La tinaja de aceite y el tanque de combustible

La tinaja de aceite y el tanque de combustible

Uno de mis relatos bíblicos preferidos ha sido para mí un faro desde que empecé a trabajar de voluntaria en el extranjero allá por 1978. Desde entonces me ha servido de promesa en la que apoyarme y de recordatorio del que no puedo hacer caso omiso.

El relato refiere que Dios envió una sequía para castigar la maldad de Israel. Cuando el arroyo junto al que acampaba el profeta Elías se secó y el hombre se quedó sin provisiones, Dios le dijo que se dirigiera a un pueblo llamado Sarepta, donde encontraría a una viuda de buen corazón y fe en Dios que proveería para sus necesidades mientras él continuaba con su labor.

Al acercarse a la entrada de aquel pueblo, Elías encontró a una mujer recolectando ramas y sintió que era la persona de la que Dios le había hablado. Cansado y hambriento le pidió un poco de agua y un trozo de pan.

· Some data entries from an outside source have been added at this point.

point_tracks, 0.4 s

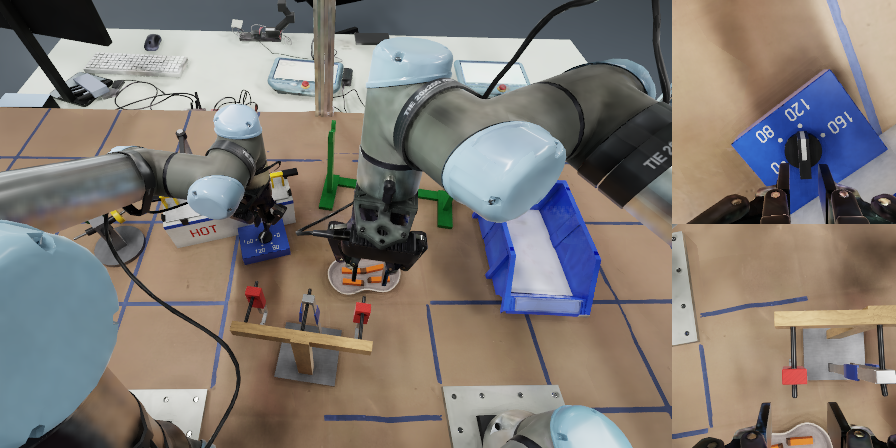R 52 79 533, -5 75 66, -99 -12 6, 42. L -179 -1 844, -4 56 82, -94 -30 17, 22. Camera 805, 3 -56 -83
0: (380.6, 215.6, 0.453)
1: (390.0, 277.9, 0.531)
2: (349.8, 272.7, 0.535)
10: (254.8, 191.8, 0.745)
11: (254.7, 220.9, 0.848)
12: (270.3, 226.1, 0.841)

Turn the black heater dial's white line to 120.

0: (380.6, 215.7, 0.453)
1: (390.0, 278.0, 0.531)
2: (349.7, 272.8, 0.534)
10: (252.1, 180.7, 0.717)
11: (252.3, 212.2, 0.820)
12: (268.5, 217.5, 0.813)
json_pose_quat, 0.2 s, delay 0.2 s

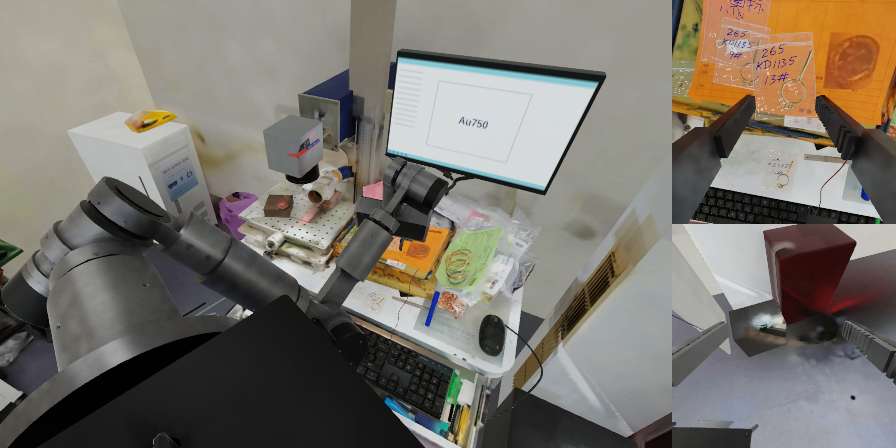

Ella lo miró atónita y le explicó que no tenía pan, y que apenas le quedaba suficiente harina y aceite para hacer un último pan para ella y su hijo. Calculaba que esa sería su última comida antes de morir de inanición.

Elías entonces le pidió un favor imposible: «Haz primero un pan para mí, y luego uno para ti y para tu hijo». Le aseguró que Dios bendeciría aquel acto de generosidad y desinterés: «Siempre habrá harina y aceite de oliva en tus recipientes, ¡hasta que el Señor mande lluvia y vuelvan a crecer los cultivos!»1 La viuda accedió al pedido de Elías, y así fue. La Biblia dice que desde aquel momento nunca se quedó sin harina ni sin aceite, y tuvo suficiente comida para ella y para su hijo durante la hambruna. Dios cumplió Su promesa2.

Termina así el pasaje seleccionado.